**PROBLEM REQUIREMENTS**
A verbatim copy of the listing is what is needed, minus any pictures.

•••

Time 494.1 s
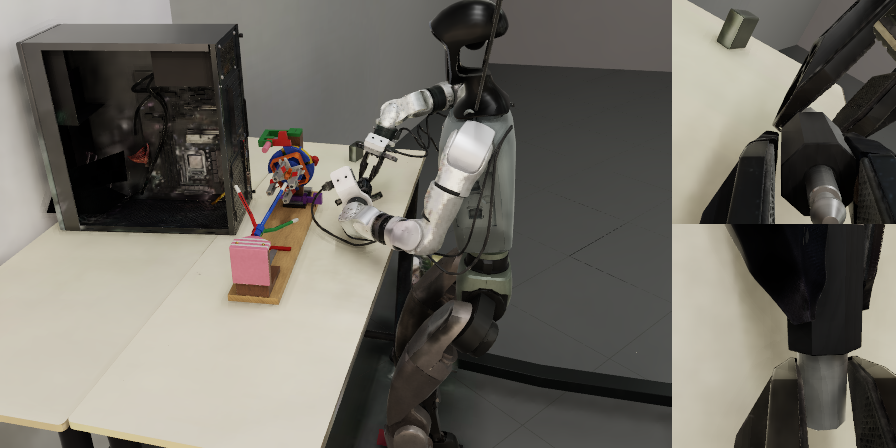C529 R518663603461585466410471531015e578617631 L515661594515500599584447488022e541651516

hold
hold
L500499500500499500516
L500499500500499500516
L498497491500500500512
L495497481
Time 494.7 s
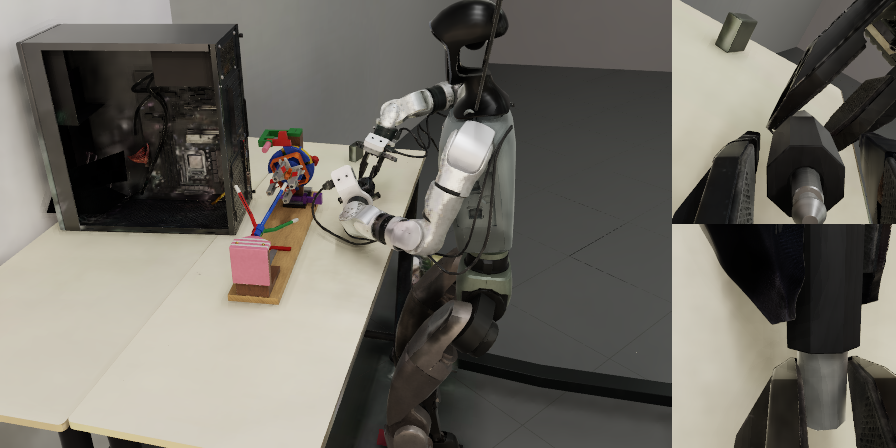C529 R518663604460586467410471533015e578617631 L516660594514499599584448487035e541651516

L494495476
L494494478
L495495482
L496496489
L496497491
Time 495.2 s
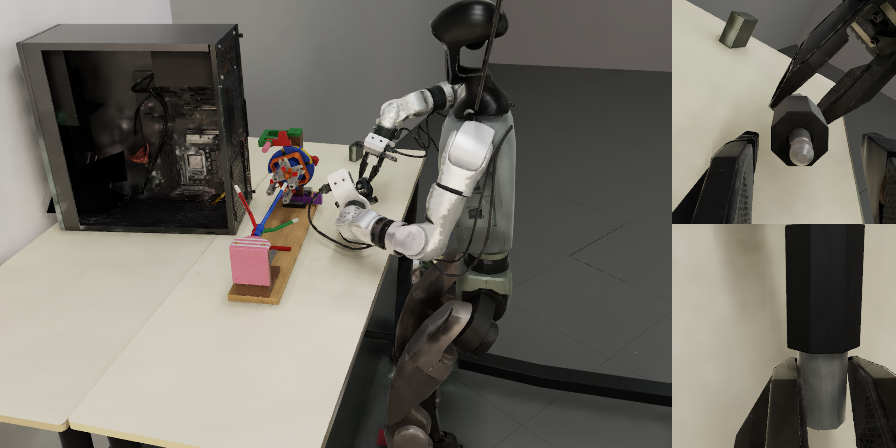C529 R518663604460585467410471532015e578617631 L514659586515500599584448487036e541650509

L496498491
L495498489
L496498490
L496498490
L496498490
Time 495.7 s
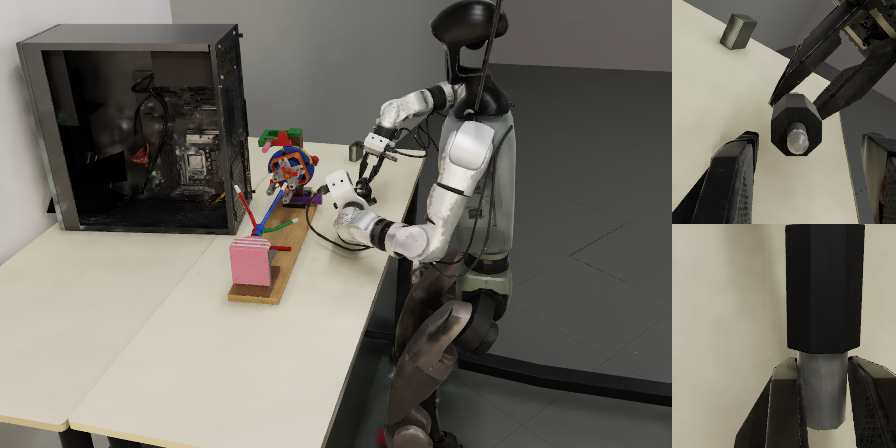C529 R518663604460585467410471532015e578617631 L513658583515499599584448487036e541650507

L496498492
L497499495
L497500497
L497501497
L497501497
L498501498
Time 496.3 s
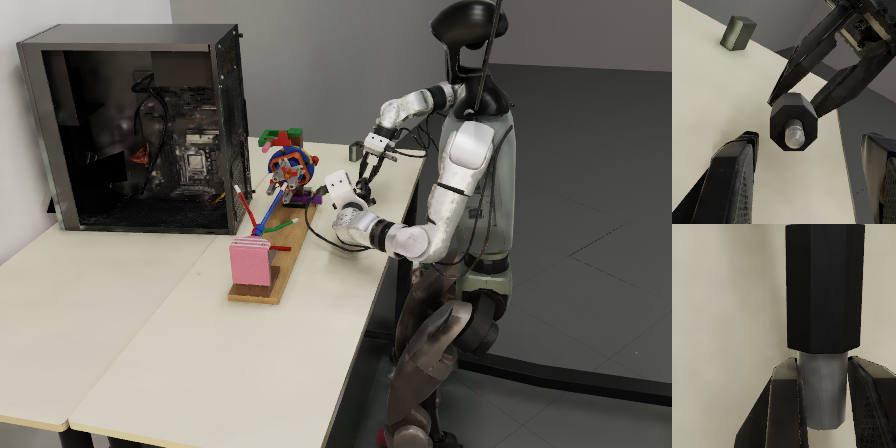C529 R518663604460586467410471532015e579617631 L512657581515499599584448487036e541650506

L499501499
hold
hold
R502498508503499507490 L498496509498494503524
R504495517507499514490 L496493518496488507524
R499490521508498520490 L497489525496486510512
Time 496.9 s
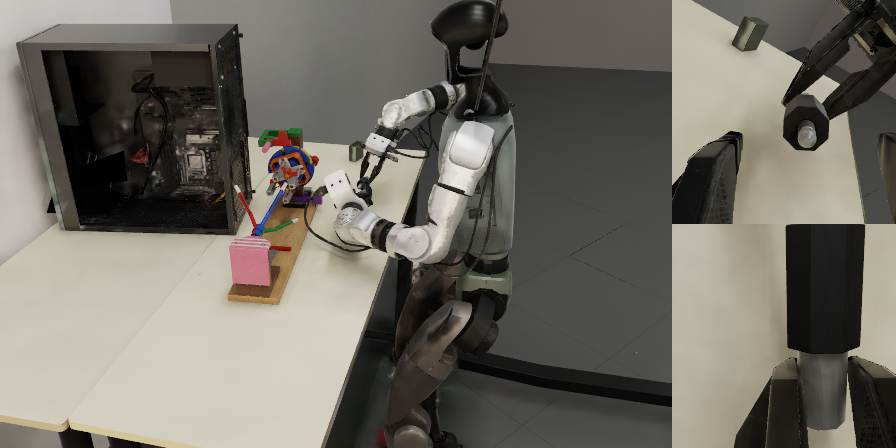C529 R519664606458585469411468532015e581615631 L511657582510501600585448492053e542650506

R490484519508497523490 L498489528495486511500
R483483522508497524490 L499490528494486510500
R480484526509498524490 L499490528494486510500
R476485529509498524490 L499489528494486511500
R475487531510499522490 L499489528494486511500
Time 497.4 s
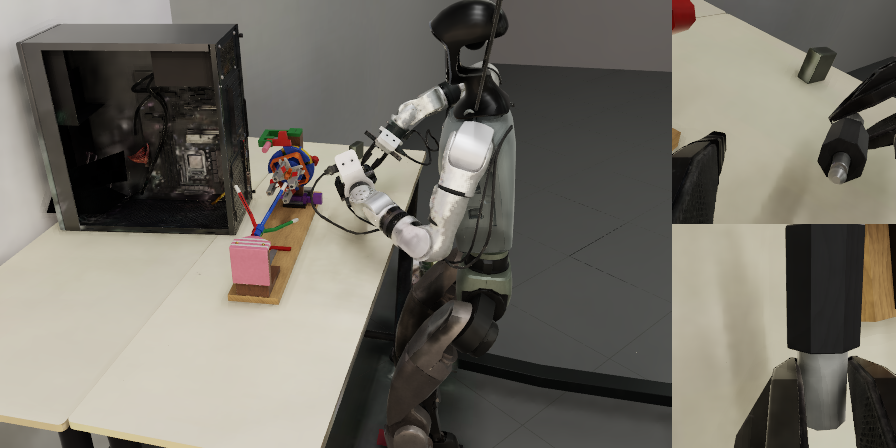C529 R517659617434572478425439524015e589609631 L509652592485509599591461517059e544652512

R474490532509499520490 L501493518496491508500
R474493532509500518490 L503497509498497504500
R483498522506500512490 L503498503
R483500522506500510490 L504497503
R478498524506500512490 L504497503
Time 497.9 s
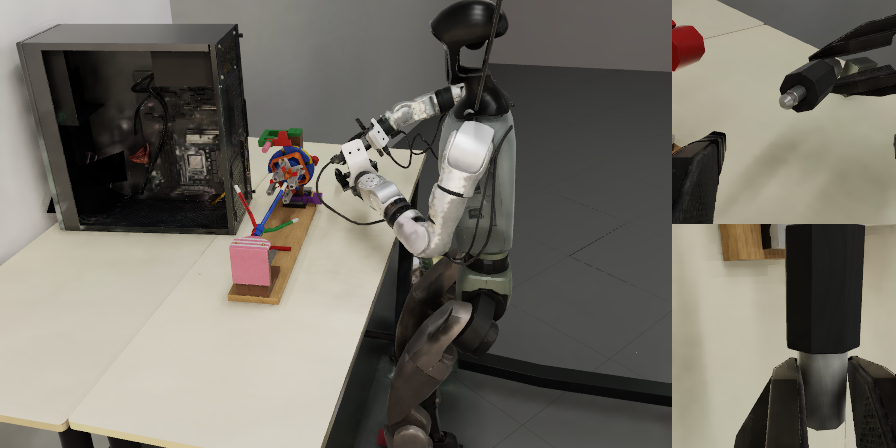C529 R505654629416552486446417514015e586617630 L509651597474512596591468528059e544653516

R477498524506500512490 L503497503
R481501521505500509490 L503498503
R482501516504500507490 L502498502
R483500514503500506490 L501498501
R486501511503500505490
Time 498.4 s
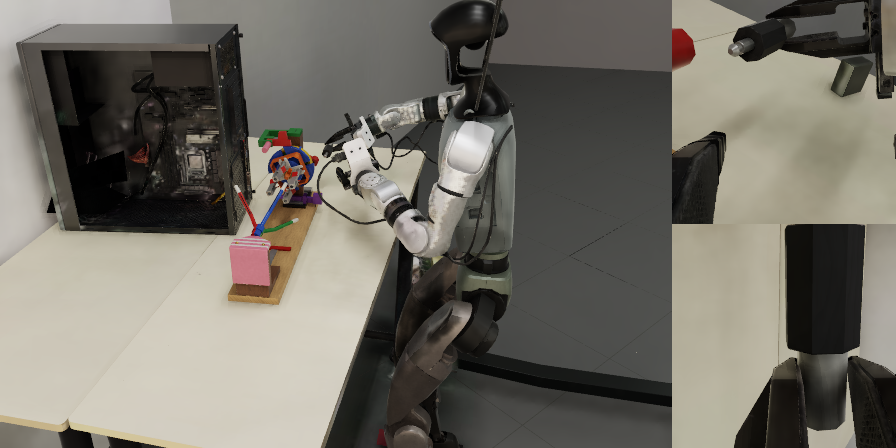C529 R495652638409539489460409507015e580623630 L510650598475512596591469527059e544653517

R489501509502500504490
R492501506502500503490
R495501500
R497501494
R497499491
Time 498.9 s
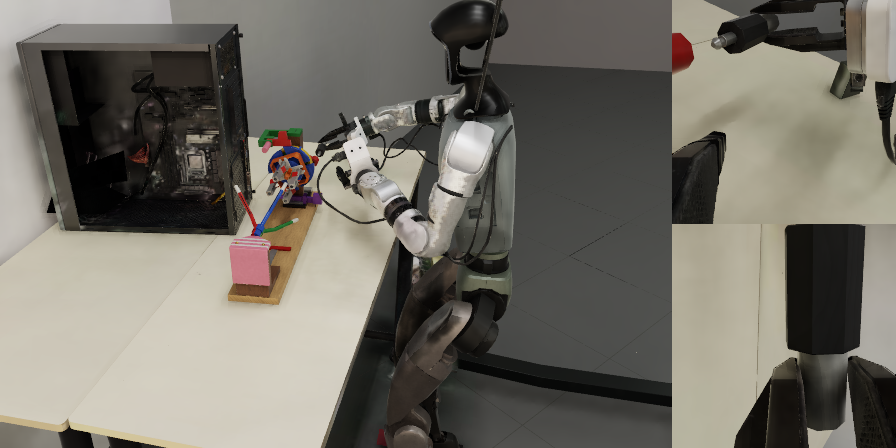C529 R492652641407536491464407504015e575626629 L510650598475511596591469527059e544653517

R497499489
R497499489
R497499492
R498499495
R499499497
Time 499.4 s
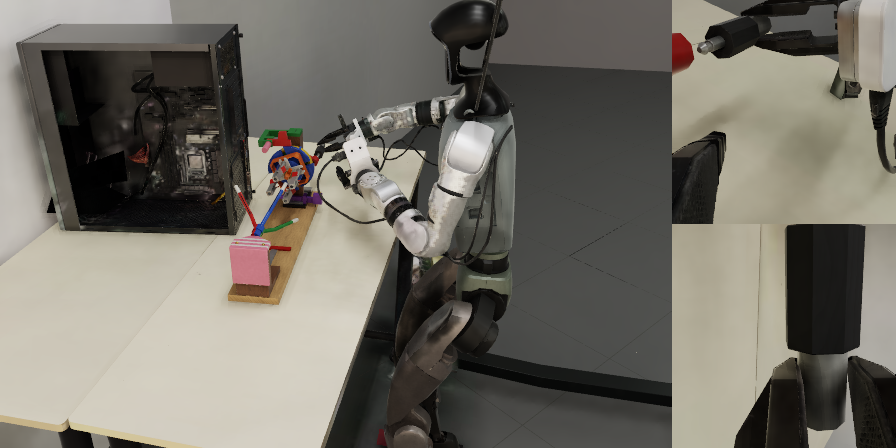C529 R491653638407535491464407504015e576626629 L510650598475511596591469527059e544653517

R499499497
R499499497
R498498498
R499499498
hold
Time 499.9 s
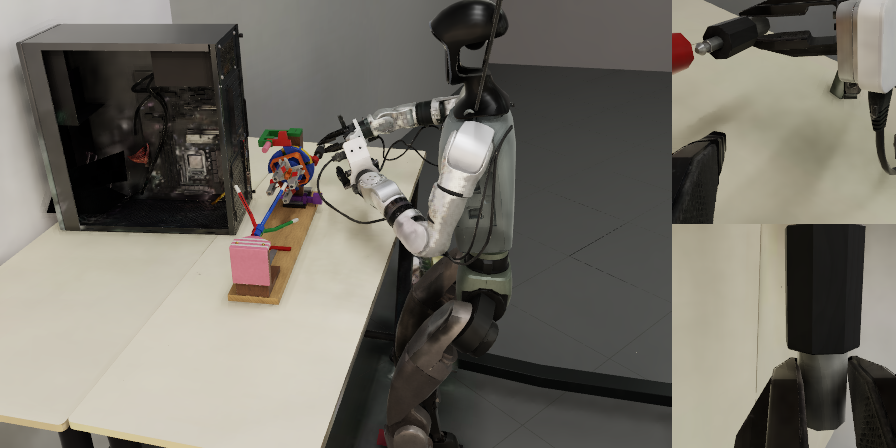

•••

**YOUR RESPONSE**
Time 494.1 s
C529 R518663603461585466410471531015e578617631 L515661594515500599584447488022e541651516

hold
hold
L500499500500499500516
L500499500500499500516
L498497491500500500512
L495497481
Time 494.7 s
C529 R518663604460586467410471533015e578617631 L516660594514499599584448487035e541651516

L494495476
L494494478
L495495482
L496496489
L496497491
Time 495.2 s
C529 R518663604460585467410471532015e578617631 L514659586515500599584448487036e541650509

L496498491
L495498489
L496498490
L496498490
L496498490
Time 495.7 s
C529 R518663604460585467410471532015e578617631 L513658583515499599584448487036e541650507

L496498492
L497499495
L497500497
L497501497
L497501497
L498501498
Time 496.3 s
C529 R518663604460586467410471532015e579617631 L512657581515499599584448487036e541650506

L499501499
hold
hold
R502498508503499507490 L498496509498494503524
R504495517507499514490 L496493518496488507524
R499490521508498520490 L497489525496486510512
Time 496.9 s
C529 R519664606458585469411468532015e581615631 L511657582510501600585448492053e542650506

R490484519508497523490 L498489528495486511500
R483483522508497524490 L499490528494486510500
R480484526509498524490 L499490528494486510500
R476485529509498524490 L499489528494486511500
R475487531510499522490 L499489528494486511500
Time 497.4 s
C529 R517659617434572478425439524015e589609631 L509652592485509599591461517059e544652512

R474490532509499520490 L501493518496491508500
R474493532509500518490 L503497509498497504500
R483498522506500512490 L503498503
R483500522506500510490 L504497503
R478498524506500512490 L504497503
Time 497.9 s
C529 R505654629416552486446417514015e586617630 L509651597474512596591468528059e544653516

R477498524506500512490 L503497503
R481501521505500509490 L503498503
R482501516504500507490 L502498502
R483500514503500506490 L501498501
R486501511503500505490
Time 498.4 s
C529 R495652638409539489460409507015e580623630 L510650598475512596591469527059e544653517

R489501509502500504490
R492501506502500503490
R495501500
R497501494
R497499491
Time 498.9 s
C529 R492652641407536491464407504015e575626629 L510650598475511596591469527059e544653517

R497499489
R497499489
R497499492
R498499495
R499499497
Time 499.4 s
C529 R491653638407535491464407504015e576626629 L510650598475511596591469527059e544653517

R499499497
R499499497
R498498498
R499499498
hold
Time 499.9 s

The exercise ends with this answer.